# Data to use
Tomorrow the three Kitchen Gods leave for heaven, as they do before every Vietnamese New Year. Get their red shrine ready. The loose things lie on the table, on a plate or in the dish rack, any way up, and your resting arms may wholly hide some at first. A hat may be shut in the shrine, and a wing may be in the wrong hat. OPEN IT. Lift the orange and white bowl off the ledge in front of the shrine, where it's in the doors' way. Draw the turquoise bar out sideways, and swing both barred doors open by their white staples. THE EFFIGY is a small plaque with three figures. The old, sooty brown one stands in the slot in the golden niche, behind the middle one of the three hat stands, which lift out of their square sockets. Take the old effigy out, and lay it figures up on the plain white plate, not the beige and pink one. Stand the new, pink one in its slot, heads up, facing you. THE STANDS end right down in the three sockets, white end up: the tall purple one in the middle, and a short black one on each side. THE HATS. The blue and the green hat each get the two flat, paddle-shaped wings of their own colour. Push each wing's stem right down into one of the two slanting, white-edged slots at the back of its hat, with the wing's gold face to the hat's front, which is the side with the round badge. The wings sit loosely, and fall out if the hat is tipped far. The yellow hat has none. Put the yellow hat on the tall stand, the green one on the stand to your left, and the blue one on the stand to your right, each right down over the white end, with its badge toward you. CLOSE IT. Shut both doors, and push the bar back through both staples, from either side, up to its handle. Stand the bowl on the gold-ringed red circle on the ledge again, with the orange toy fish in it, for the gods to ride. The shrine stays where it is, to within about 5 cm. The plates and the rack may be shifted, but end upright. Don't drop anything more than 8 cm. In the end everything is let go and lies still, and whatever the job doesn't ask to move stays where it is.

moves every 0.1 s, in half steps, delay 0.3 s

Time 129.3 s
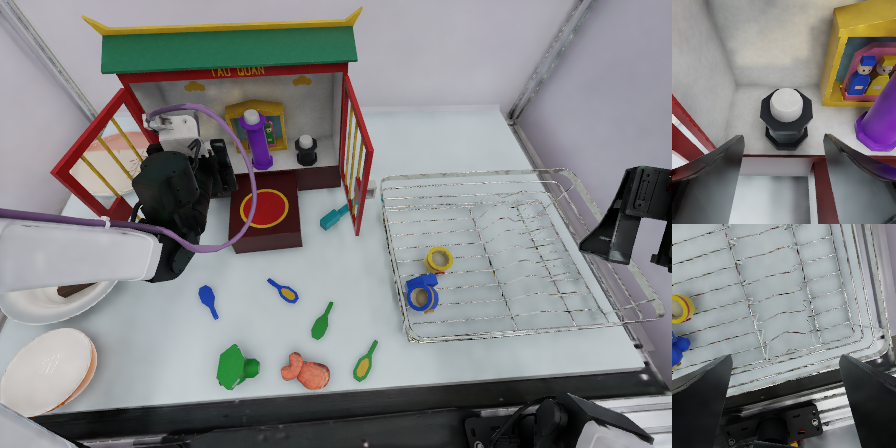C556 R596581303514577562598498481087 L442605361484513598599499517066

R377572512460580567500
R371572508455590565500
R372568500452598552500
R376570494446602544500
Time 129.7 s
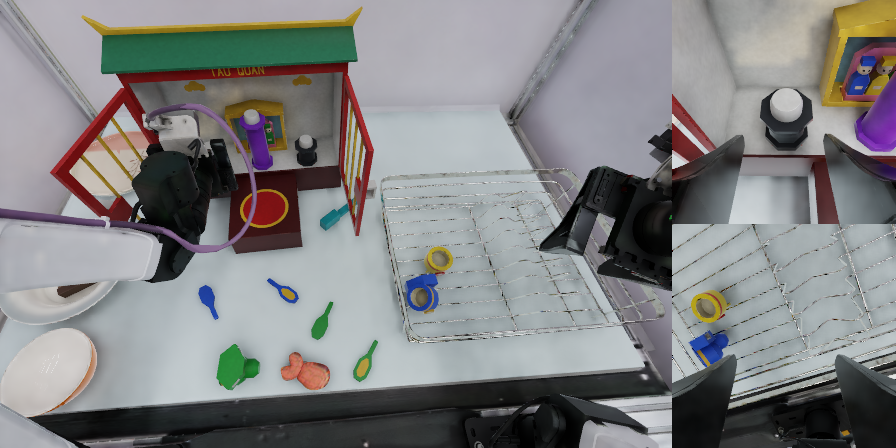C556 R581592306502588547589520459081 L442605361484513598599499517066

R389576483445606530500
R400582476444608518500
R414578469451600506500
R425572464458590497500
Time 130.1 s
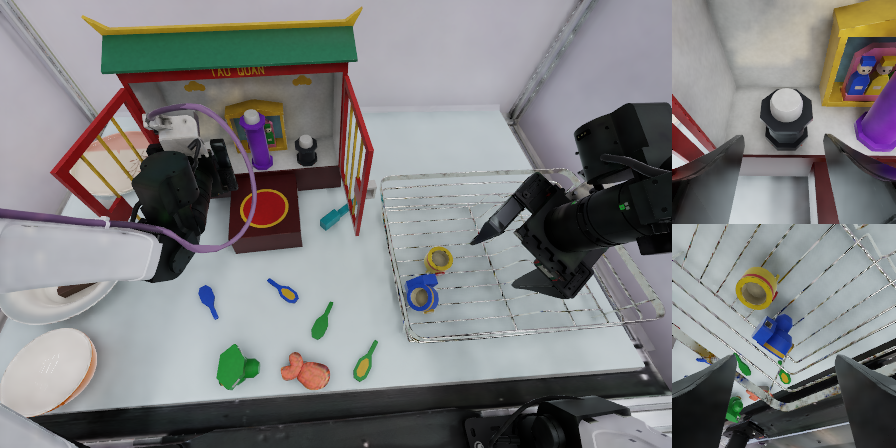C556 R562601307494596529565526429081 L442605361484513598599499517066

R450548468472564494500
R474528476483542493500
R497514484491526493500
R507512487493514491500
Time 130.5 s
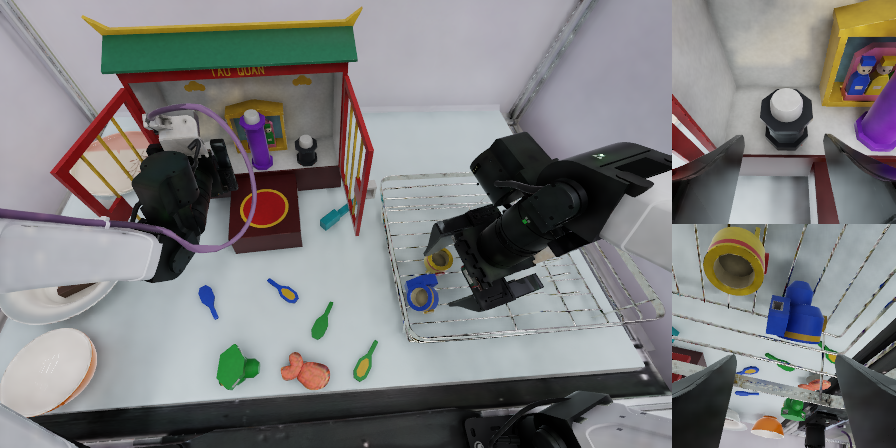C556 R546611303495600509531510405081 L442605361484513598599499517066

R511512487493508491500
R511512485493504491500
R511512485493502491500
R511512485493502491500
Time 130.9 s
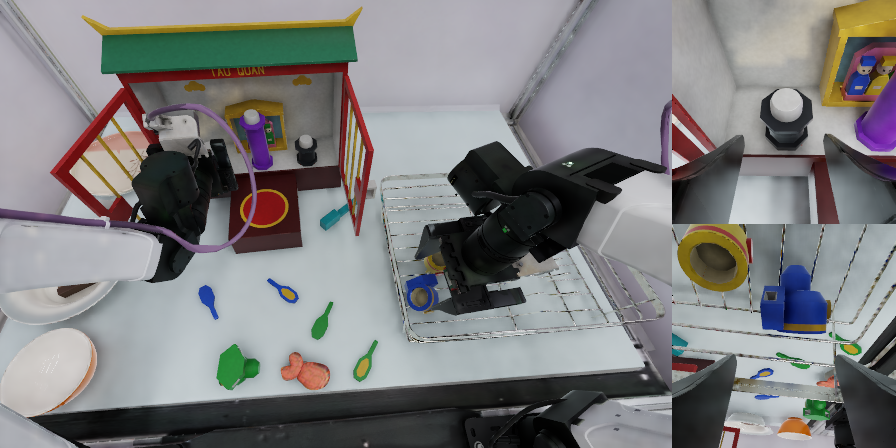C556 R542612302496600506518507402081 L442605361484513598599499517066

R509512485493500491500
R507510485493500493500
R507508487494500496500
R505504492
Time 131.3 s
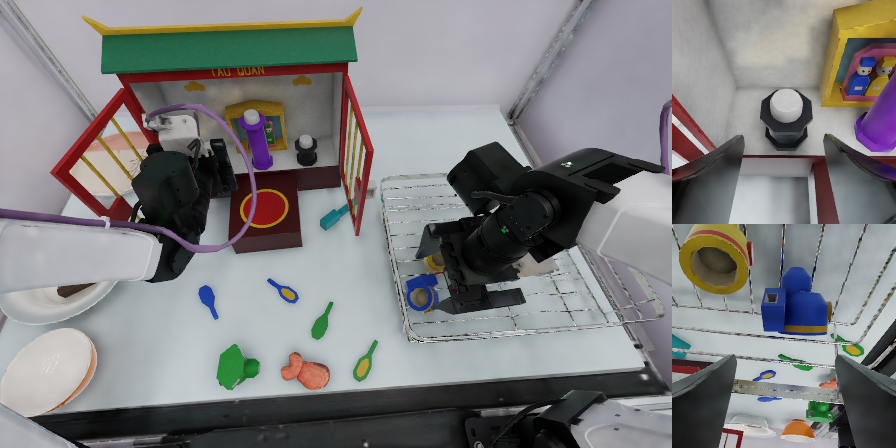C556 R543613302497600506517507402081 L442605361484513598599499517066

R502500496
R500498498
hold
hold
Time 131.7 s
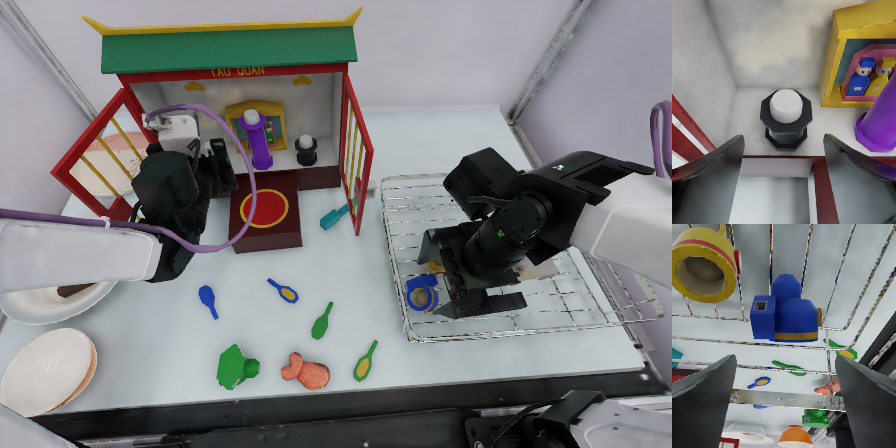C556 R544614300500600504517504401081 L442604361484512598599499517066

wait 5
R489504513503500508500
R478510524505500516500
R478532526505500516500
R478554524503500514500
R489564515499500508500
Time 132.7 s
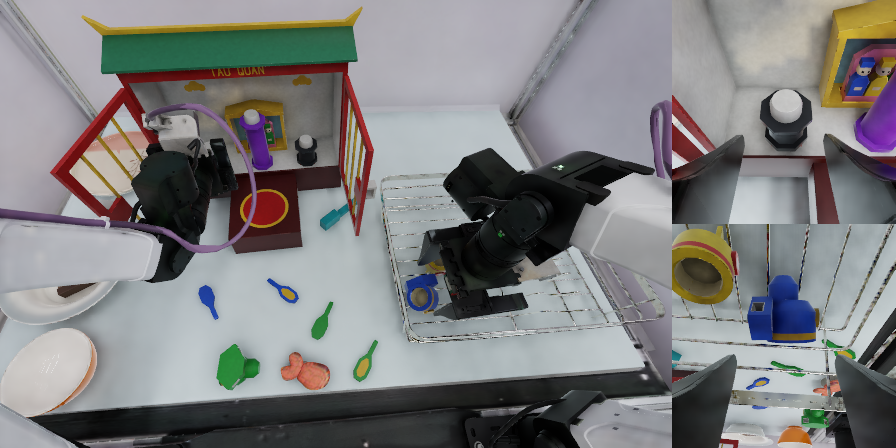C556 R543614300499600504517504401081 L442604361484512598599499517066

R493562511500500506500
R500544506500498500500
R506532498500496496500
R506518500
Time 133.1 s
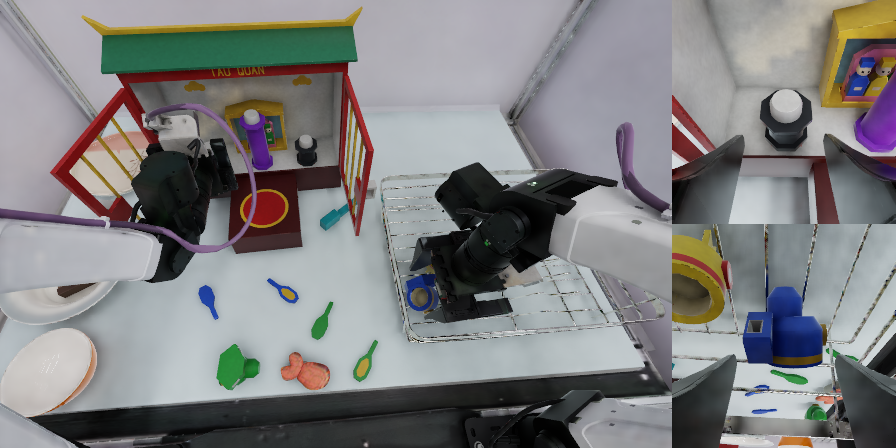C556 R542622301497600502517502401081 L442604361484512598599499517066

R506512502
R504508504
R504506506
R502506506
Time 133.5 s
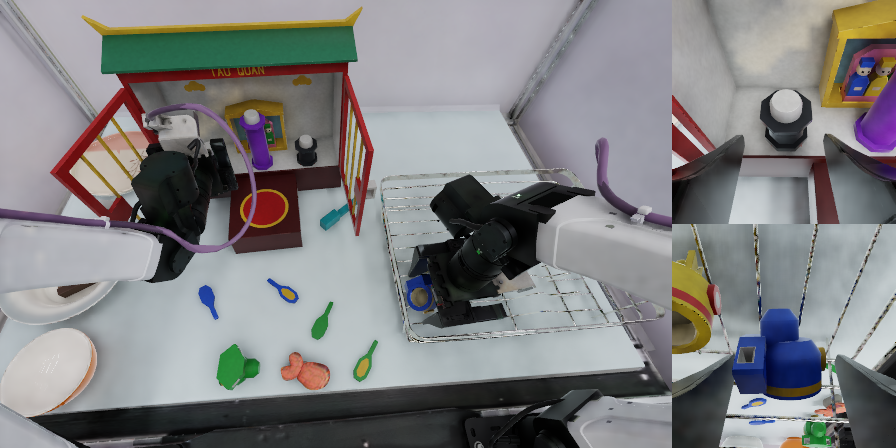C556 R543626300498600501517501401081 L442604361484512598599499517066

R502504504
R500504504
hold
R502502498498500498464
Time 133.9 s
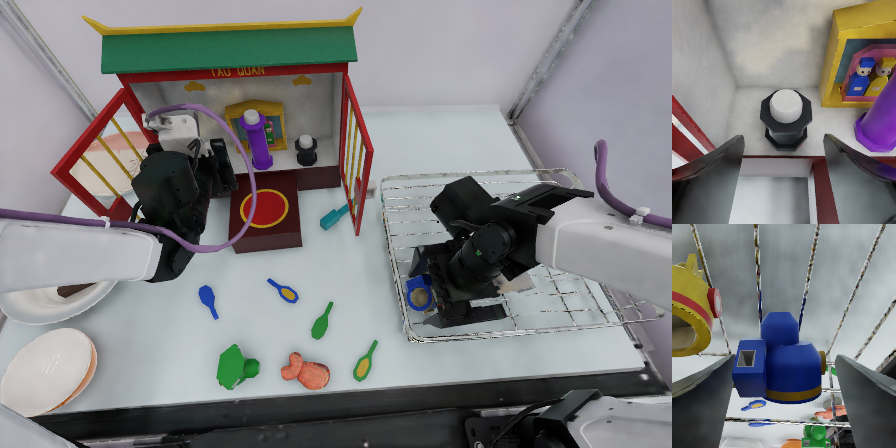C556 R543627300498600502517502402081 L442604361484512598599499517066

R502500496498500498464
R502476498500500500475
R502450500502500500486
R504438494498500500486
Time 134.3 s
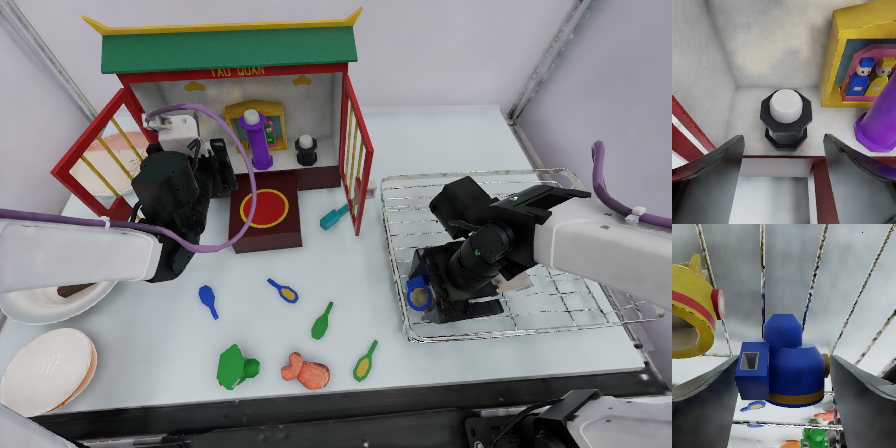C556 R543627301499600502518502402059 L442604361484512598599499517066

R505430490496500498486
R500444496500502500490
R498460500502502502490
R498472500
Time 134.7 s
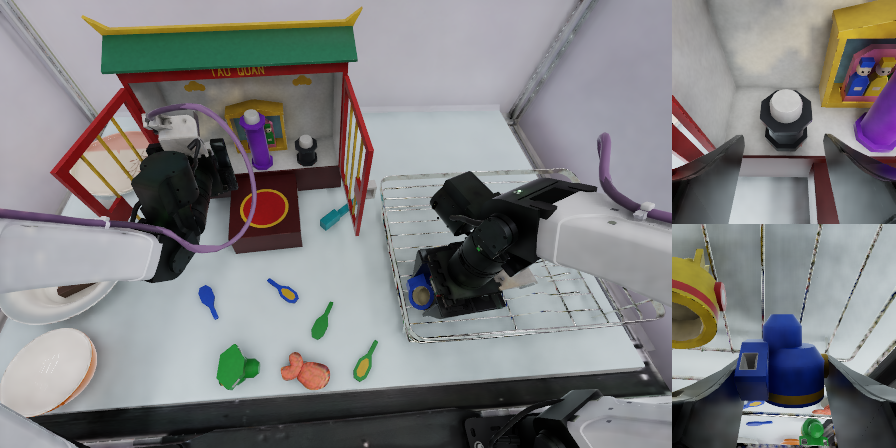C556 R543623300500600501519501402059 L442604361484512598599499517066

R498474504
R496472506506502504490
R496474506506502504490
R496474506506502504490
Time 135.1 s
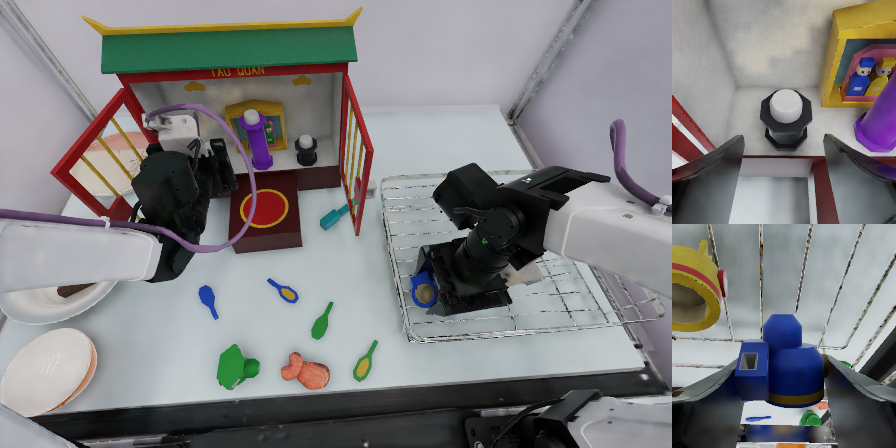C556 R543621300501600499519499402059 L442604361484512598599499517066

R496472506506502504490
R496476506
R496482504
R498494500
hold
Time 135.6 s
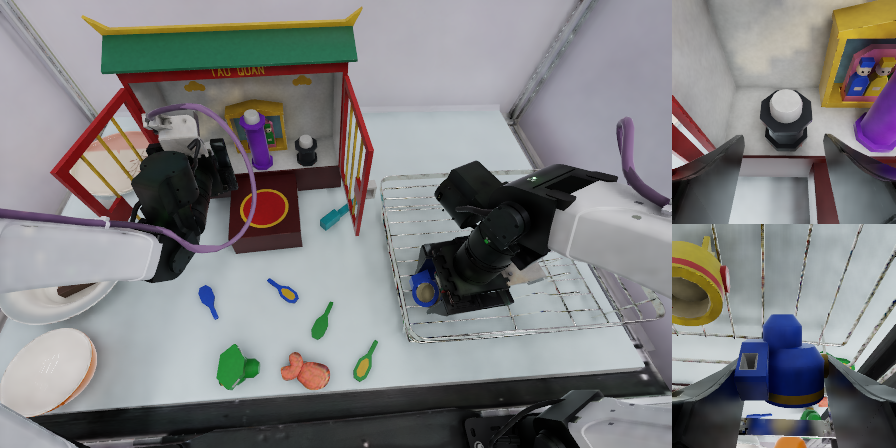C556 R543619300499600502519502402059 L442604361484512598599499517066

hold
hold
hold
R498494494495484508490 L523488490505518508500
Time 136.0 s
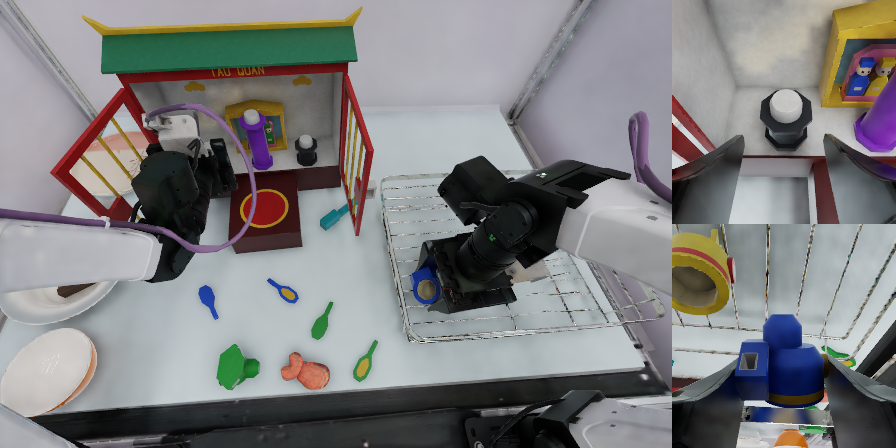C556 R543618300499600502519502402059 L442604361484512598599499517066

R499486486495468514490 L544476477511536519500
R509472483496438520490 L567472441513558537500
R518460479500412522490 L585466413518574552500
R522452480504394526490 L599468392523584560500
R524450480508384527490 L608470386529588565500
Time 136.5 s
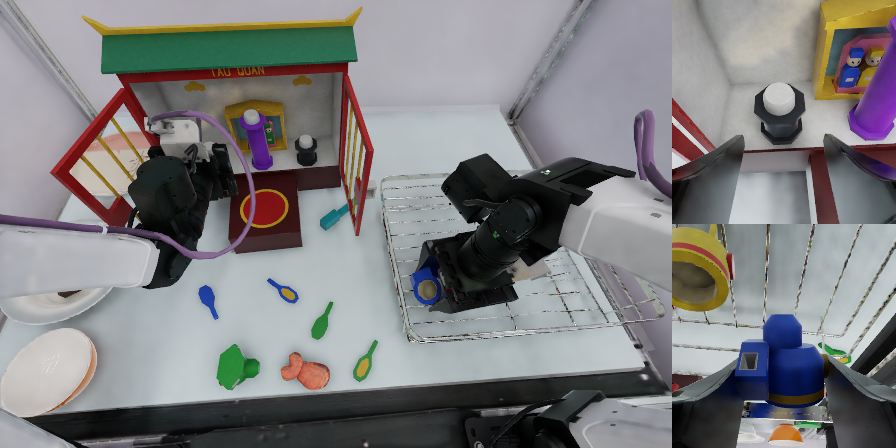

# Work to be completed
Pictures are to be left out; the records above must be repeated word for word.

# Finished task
Tomorrow the three Kitchen Gods leave for heaven, as they do before every Vietnamese New Year. Get their red shrine ready. The loose things lie on the table, on a plate or in the dish rack, any way up, and your resting arms may wholly hide some at first. A hat may be shut in the shrine, and a wing may be in the wrong hat. OPEN IT. Lift the orange and white bowl off the ledge in front of the shrine, where it's in the doors' way. Draw the turquoise bar out sideways, and swing both barred doors open by their white staples. THE EFFIGY is a small plaque with three figures. The old, sooty brown one stands in the slot in the golden niche, behind the middle one of the three hat stands, which lift out of their square sockets. Take the old effigy out, and lay it figures up on the plain white plate, not the beige and pink one. Stand the new, pink one in its slot, heads up, facing you. THE STANDS end right down in the three sockets, white end up: the tall purple one in the middle, and a short black one on each side. THE HATS. The blue and the green hat each get the two flat, paddle-shaped wings of their own colour. Push each wing's stem right down into one of the two slanting, white-edged slots at the back of its hat, with the wing's gold face to the hat's front, which is the side with the round badge. The wings sit loosely, and fall out if the hat is tipped far. The yellow hat has none. Put the yellow hat on the tall stand, the green one on the stand to your left, and the blue one on the stand to your right, each right down over the white end, with its badge toward you. CLOSE IT. Shut both doors, and push the bar back through both staples, from either side, up to its handle. Stand the bowl on the gold-ringed red circle on the ledge again, with the orange toy fish in it, for the gods to ride. The shrine stays where it is, to within about 5 cm. The plates and the rack may be shifted, but end upright. Don't drop anything more than 8 cm. In the end everything is let go and lies still, and whatever the job doesn't ask to move stays where it is.

moves every 0.1 s, in half steps, delay 0.3 s

Time 129.3 s
C556 R596581303514577562598498481087 L442605361484513598599499517066

R377572512460580567500
R371572508455590565500
R372568500452598552500
R376570494446602544500
Time 129.7 s
C556 R581592306502588547589520459081 L442605361484513598599499517066

R389576483445606530500
R400582476444608518500
R414578469451600506500
R425572464458590497500
Time 130.1 s
C556 R562601307494596529565526429081 L442605361484513598599499517066

R450548468472564494500
R474528476483542493500
R497514484491526493500
R507512487493514491500
Time 130.5 s
C556 R546611303495600509531510405081 L442605361484513598599499517066

R511512487493508491500
R511512485493504491500
R511512485493502491500
R511512485493502491500
Time 130.9 s
C556 R542612302496600506518507402081 L442605361484513598599499517066

R509512485493500491500
R507510485493500493500
R507508487494500496500
R505504492
Time 131.3 s
C556 R543613302497600506517507402081 L442605361484513598599499517066

R502500496
R500498498
hold
hold
Time 131.7 s
C556 R544614300500600504517504401081 L442604361484512598599499517066

wait 5
R489504513503500508500
R478510524505500516500
R478532526505500516500
R478554524503500514500
R489564515499500508500
Time 132.7 s
C556 R543614300499600504517504401081 L442604361484512598599499517066

R493562511500500506500
R500544506500498500500
R506532498500496496500
R506518500
Time 133.1 s
C556 R542622301497600502517502401081 L442604361484512598599499517066

R506512502
R504508504
R504506506
R502506506
Time 133.5 s
C556 R543626300498600501517501401081 L442604361484512598599499517066

R502504504
R500504504
hold
R502502498498500498464
Time 133.9 s
C556 R543627300498600502517502402081 L442604361484512598599499517066

R502500496498500498464
R502476498500500500475
R502450500502500500486
R504438494498500500486
Time 134.3 s
C556 R543627301499600502518502402059 L442604361484512598599499517066

R505430490496500498486
R500444496500502500490
R498460500502502502490
R498472500
Time 134.7 s
C556 R543623300500600501519501402059 L442604361484512598599499517066

R498474504
R496472506506502504490
R496474506506502504490
R496474506506502504490
Time 135.1 s
C556 R543621300501600499519499402059 L442604361484512598599499517066

R496472506506502504490
R496476506
R496482504
R498494500
hold
Time 135.6 s
C556 R543619300499600502519502402059 L442604361484512598599499517066

hold
hold
hold
R498494494495484508490 L523488490505518508500
Time 136.0 s
C556 R543618300499600502519502402059 L442604361484512598599499517066

R499486486495468514490 L544476477511536519500
R509472483496438520490 L567472441513558537500
R518460479500412522490 L585466413518574552500
R522452480504394526490 L599468392523584560500
R524450480508384527490 L608470386529588565500
Time 136.5 s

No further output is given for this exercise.